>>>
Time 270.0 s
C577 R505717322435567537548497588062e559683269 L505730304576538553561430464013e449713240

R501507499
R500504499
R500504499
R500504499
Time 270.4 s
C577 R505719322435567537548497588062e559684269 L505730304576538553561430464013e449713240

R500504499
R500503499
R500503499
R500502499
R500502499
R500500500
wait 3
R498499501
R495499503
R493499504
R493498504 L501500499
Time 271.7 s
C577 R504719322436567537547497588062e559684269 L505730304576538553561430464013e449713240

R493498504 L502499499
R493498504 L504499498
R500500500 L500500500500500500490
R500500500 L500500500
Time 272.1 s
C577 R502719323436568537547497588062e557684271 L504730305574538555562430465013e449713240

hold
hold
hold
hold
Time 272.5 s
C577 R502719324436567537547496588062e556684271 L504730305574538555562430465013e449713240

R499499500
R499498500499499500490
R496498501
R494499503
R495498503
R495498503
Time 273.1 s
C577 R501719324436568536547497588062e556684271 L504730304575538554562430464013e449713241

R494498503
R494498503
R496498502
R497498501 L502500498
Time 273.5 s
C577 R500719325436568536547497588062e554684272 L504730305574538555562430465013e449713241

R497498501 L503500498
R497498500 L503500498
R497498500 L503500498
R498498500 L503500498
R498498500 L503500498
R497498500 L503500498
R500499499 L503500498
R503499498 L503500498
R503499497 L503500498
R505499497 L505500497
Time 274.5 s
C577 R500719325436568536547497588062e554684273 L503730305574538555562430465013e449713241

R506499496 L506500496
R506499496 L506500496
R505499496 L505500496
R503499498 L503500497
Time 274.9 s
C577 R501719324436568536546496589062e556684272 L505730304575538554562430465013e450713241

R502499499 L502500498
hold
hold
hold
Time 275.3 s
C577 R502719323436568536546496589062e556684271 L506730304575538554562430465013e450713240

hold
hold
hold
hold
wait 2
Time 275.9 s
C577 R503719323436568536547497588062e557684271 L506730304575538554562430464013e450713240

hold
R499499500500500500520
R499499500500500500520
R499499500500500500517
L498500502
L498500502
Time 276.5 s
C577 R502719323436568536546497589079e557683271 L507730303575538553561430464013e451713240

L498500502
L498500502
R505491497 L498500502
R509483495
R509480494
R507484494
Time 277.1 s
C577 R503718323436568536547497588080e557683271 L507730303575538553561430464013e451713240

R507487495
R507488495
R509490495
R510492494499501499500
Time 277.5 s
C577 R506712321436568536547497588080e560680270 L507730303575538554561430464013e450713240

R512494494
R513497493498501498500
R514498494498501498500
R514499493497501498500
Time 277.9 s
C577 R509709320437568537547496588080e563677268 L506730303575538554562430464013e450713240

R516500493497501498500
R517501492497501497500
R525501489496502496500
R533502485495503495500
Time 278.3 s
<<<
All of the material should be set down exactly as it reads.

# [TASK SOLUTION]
Time 270.0 s
C577 R505717322435567537548497588062e559683269 L505730304576538553561430464013e449713240

R501507499
R500504499
R500504499
R500504499
Time 270.4 s
C577 R505719322435567537548497588062e559684269 L505730304576538553561430464013e449713240

R500504499
R500503499
R500503499
R500502499
R500502499
R500500500
wait 3
R498499501
R495499503
R493499504
R493498504 L501500499
Time 271.7 s
C577 R504719322436567537547497588062e559684269 L505730304576538553561430464013e449713240

R493498504 L502499499
R493498504 L504499498
R500500500 L500500500500500500490
R500500500 L500500500
Time 272.1 s
C577 R502719323436568537547497588062e557684271 L504730305574538555562430465013e449713240

hold
hold
hold
hold
Time 272.5 s
C577 R502719324436567537547496588062e556684271 L504730305574538555562430465013e449713240

R499499500
R499498500499499500490
R496498501
R494499503
R495498503
R495498503
Time 273.1 s
C577 R501719324436568536547497588062e556684271 L504730304575538554562430464013e449713241

R494498503
R494498503
R496498502
R497498501 L502500498
Time 273.5 s
C577 R500719325436568536547497588062e554684272 L504730305574538555562430465013e449713241

R497498501 L503500498
R497498500 L503500498
R497498500 L503500498
R498498500 L503500498
R498498500 L503500498
R497498500 L503500498
R500499499 L503500498
R503499498 L503500498
R503499497 L503500498
R505499497 L505500497
Time 274.5 s
C577 R500719325436568536547497588062e554684273 L503730305574538555562430465013e449713241

R506499496 L506500496
R506499496 L506500496
R505499496 L505500496
R503499498 L503500497
Time 274.9 s
C577 R501719324436568536546496589062e556684272 L505730304575538554562430465013e450713241

R502499499 L502500498
hold
hold
hold
Time 275.3 s
C577 R502719323436568536546496589062e556684271 L506730304575538554562430465013e450713240

hold
hold
hold
hold
wait 2
Time 275.9 s
C577 R503719323436568536547497588062e557684271 L506730304575538554562430464013e450713240

hold
R499499500500500500520
R499499500500500500520
R499499500500500500517
L498500502
L498500502
Time 276.5 s
C577 R502719323436568536546497589079e557683271 L507730303575538553561430464013e451713240

L498500502
L498500502
R505491497 L498500502
R509483495
R509480494
R507484494
Time 277.1 s
C577 R503718323436568536547497588080e557683271 L507730303575538553561430464013e451713240

R507487495
R507488495
R509490495
R510492494499501499500
Time 277.5 s
C577 R506712321436568536547497588080e560680270 L507730303575538554561430464013e450713240

R512494494
R513497493498501498500
R514498494498501498500
R514499493497501498500
Time 277.9 s
C577 R509709320437568537547496588080e563677268 L506730303575538554562430464013e450713240

R516500493497501498500
R517501492497501497500
R525501489496502496500
R533502485495503495500
Time 278.3 s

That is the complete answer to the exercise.